We are currently in the first week of Advent (last Sunday was the first Sunday of this new church year).

For those who are unaware, the season of Advent marks the beginning of the Western (Roman Catholic, Anglican, and Protestant churches) Christian year. Advent begins four Sundays before Christmas and ends on Christmas Eve.

From the Latin adventus, Advent means “coming” or “arrival.

Throughout church history this season has been observed as a fast, with its purpose focused on preparation for the coming Christ. During Advent Christians all over the world prepare themselves to receive the newborn Savior in a lowly manger at Bethlehem, to celebrate the birth of Jesus the Messiah.

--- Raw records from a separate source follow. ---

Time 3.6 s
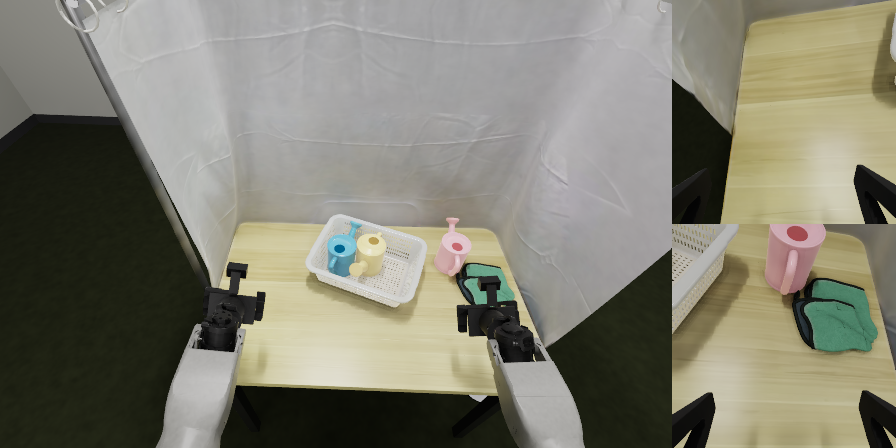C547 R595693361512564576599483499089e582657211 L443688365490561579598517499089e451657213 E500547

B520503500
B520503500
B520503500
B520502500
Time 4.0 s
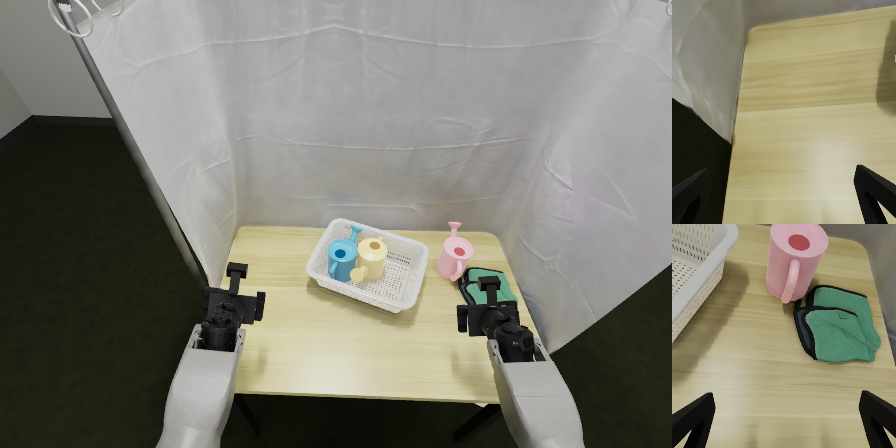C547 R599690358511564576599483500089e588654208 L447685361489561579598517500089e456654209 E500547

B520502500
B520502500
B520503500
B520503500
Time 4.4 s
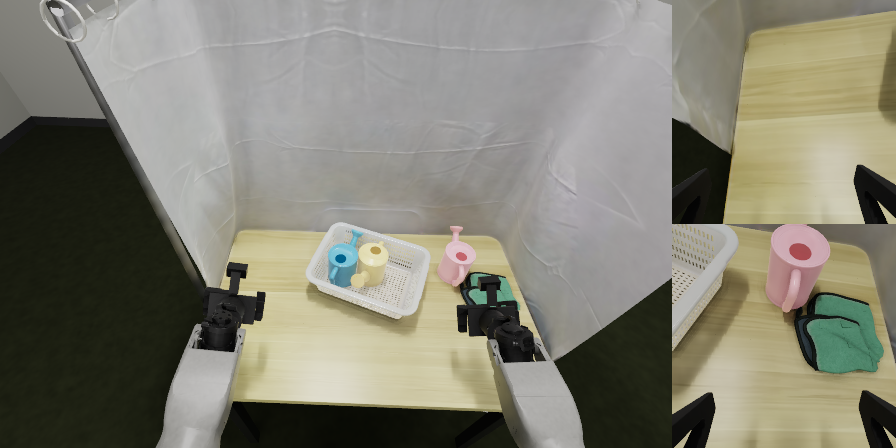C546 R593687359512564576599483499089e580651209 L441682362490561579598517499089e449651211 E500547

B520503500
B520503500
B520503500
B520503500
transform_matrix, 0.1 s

In this time, Christians also look forward to Jesus’ coming again and the establishment of God’s new creation.

Throughout Advent, Christians humbly confess their sins, seek God’s forgiveness, and joyfully look to Christ’s indwelling presence through the Holy Spirit. We wait and hope for Christ’s light to break through the darkness of our world. We wait and hope for the revelation of Christ with us, Christ among us.

But we who are members of Christ's body are called to do much more than simply wait and hope. God calls us to action! In Advent, God calls his church to be Christ's light for salvation to the nations. This happens through the redemptive work of the Holy Spirit at work in our lives.

During this season we are empowered by God to enact his peace and justice in the world. We are to cry out on behalf of those who are poor and afflicted, and thus, provide further fulfillment to Jesus' words in Luke 4.18-19:

"The Spirit of the Lord is upon me because he anointed me to preach the gospel to the poor. He has sent me to proclaim release to the captives, and recovery of sight to the blind, to set free those who are oppressed, to proclaim the favorable year of the Lord!"

Consider also these words of Jesse Jackson:

"Let us gather and embrace our families. Let us join together to protect the babies in the dawn of life, care for the elderly in the dusk of life. Let us nurture the sick, shelter the homeless. Stop for the stranger on the Jericho Road. Work for the promise of peace. Surely that is the point of the story [of Advent and Christmas]."